MT1-MMP plays a crucial role in promoting the cellular invasion of cancer cells by degrading the extracellular matrix to create a path for migration. During this process, its localization at the leading edge of migrating cells is critical, and it is achieved by targeted transport of MT1-MMP-containing vesicles along microtubules by kinesin superfamily motor proteins (KIFs). Here we identified three KIFs involved in MT1-MMP vesicle transport: KIF3A, KIF13A, and KIF9. Knockdown of KIF3A and KIF13A effectively inhibited MT1-MMP-dependent collagen degradation and invasion, while knockdown of KIF9 increased collagen degradation and invasion. Our data suggest that KIF3A/KIF13A dependent MT1-MMP vesicles transport takes over upon KIF9 knockdown. Live-cell imaging analyses have indicated that KIF3A and KIF13A coordinate to transport the same MT1-MMP-containing vesicles from the trans-Golgi to the endosomes, and KIF13A alone transports the vesicle from the endosome to the plasma membrane. Taken together, we have identified a unique interplay between three KIFs to regulate leading edge localization of MT1-MMP and MT1-MMP-dependent cancer cell invasion.

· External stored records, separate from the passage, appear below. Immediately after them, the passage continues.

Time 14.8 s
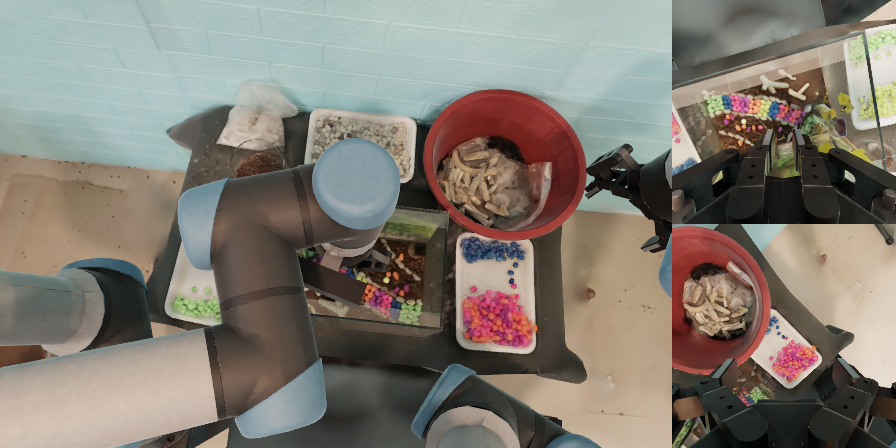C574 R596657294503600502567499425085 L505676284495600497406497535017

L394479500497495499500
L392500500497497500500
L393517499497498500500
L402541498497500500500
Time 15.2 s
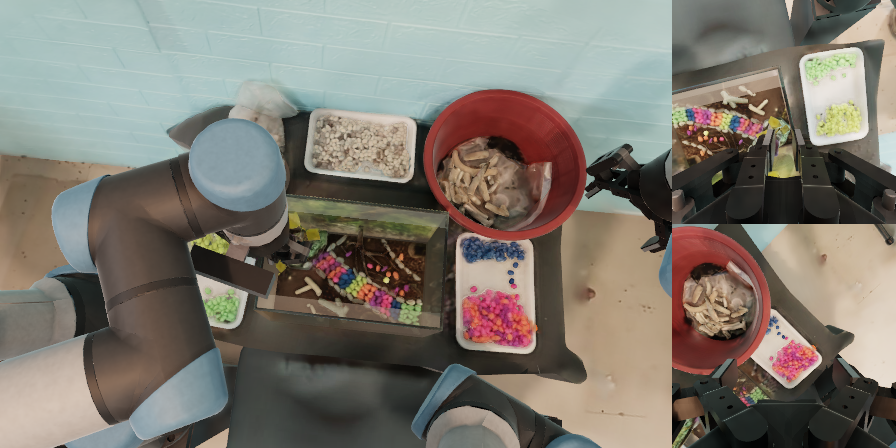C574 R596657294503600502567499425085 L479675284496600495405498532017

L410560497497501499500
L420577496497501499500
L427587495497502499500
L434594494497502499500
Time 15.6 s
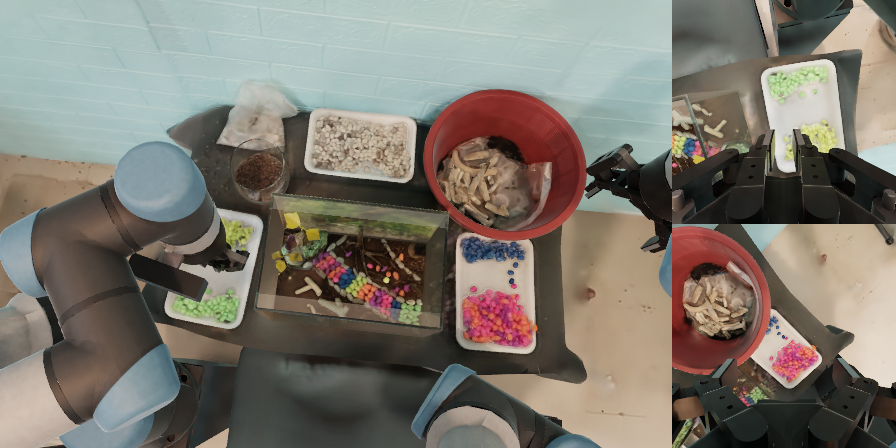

MT1-MMP通过降解细胞外基质创造迁移路径，在促进癌细胞的细胞侵袭方面发挥着至关重要的作用。在这个过程中，它在迁移细胞前沿的定位是至关重要的，它是通过驱动蛋白超家族运动蛋白 (KIF) 沿着微管靶向运输含有 MT1-MMP 的囊泡来实现的。在这里，我们确定了三个参与 MT1-MMP 囊泡运输的 KIF：KIF3A、KIF13A 和 KIF9。KIF3A 和 KIF13A 的敲低有效地抑制了 MT1-MMP 依赖的胶原蛋白降解和侵袭，而 KIF9 的敲低增加了胶原蛋白的降解和侵袭。我们的数据表明，KIF3A/KIF13A 依赖的 MT1-MMP 囊泡转运接管了 KIF9 的敲除。反式高尔基体到内体，仅 KIF13A 将囊泡从内体运输到质膜。总之，我们已经确定了三种 KIF 之间的独特相互作用，以调节 MT1-MMP 的前沿定位和 MT1-MMP 依赖性癌细胞侵袭。